Thesis (M.Sc.)-Cairo University, 2023.

Bibliography: pages 80-89.

Water quality assessment is crucial for understanding the changes in aquatic ecosystems and protecting human health. Analyzing the big data sets available for water quality over time using advanced statistical techniques like Functional Data Analysis (FDA) proved useful for evaluating rivers water quality. Following from this, this thesis focuses on using a range of FDA techniques to investigate and evaluate the water quality trends along the Nile River in Egypt, through identifying the different groups of water quality patterns along the river.

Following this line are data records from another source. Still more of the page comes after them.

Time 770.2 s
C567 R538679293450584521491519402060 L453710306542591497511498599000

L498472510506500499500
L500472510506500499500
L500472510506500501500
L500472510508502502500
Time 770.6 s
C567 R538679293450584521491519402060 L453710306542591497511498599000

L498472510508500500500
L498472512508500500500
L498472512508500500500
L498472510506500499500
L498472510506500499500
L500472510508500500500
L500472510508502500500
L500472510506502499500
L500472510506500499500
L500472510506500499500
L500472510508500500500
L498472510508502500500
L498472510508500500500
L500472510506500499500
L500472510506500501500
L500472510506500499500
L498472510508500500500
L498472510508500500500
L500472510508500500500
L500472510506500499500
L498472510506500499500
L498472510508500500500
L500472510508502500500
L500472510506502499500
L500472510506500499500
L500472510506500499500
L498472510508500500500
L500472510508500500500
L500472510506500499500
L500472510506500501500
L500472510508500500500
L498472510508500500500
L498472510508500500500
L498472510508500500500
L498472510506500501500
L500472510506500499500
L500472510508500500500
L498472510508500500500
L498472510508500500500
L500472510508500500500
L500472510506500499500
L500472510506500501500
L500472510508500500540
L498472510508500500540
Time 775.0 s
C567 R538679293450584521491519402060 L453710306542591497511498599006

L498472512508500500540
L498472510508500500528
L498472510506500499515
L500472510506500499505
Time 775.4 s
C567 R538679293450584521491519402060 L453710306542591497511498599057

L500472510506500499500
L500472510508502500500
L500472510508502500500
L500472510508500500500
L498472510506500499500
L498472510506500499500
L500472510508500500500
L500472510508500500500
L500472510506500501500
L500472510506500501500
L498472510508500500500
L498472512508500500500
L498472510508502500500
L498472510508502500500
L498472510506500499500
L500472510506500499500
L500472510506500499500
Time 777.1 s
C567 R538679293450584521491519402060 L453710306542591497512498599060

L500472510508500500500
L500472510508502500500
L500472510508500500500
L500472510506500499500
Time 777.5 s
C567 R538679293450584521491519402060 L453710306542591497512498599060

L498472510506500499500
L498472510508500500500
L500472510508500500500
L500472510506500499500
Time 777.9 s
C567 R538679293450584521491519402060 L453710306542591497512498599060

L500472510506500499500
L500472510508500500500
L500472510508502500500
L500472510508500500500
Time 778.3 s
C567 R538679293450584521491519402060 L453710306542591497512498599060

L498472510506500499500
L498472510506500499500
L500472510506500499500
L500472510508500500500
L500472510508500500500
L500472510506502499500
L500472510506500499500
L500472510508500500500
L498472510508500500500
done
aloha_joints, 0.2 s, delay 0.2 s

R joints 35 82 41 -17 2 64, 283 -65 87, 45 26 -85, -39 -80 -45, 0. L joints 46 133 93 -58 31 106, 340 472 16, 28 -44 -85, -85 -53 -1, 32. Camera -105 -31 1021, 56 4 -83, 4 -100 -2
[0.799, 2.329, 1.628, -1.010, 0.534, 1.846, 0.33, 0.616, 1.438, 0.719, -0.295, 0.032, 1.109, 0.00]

Monthly physico-chemical data collected from multiple monitoring sites along the river between 2004 and 2013 were analyzed to identify high-risk areas and facilitate effective pollution mitigation strategies.
This thesis, specifically, employs functional principal components analysis (FPCA) to explore the sources of variations in the water quality trends between the monitoring sites. Next, different functional clustering techniques are applied to identify groups of sites with similar temporal trends in their water quality variates. The results of traditional functional clustering assuming independence are compared to the results of functional clustering that incorporates spatial dependence and flow connectedness.
The results of functional data analysis contribute to the existing knowledge by providing valuable insights into the spatial and temporal patterns of water quality along the Nile River. These findings have important implications for decision-making processes aimed at managing and improving water quality in the Nile River. The results of the functional clustering identified high-risk stations in Al-Gharbia and Aswan governorates. This highlights the urgent need for increased monitoring and the implementation of strict laws and regulations to mitigate pollution in these regions.

Issues also as CD.

Text in English and abstract in Arabic & English.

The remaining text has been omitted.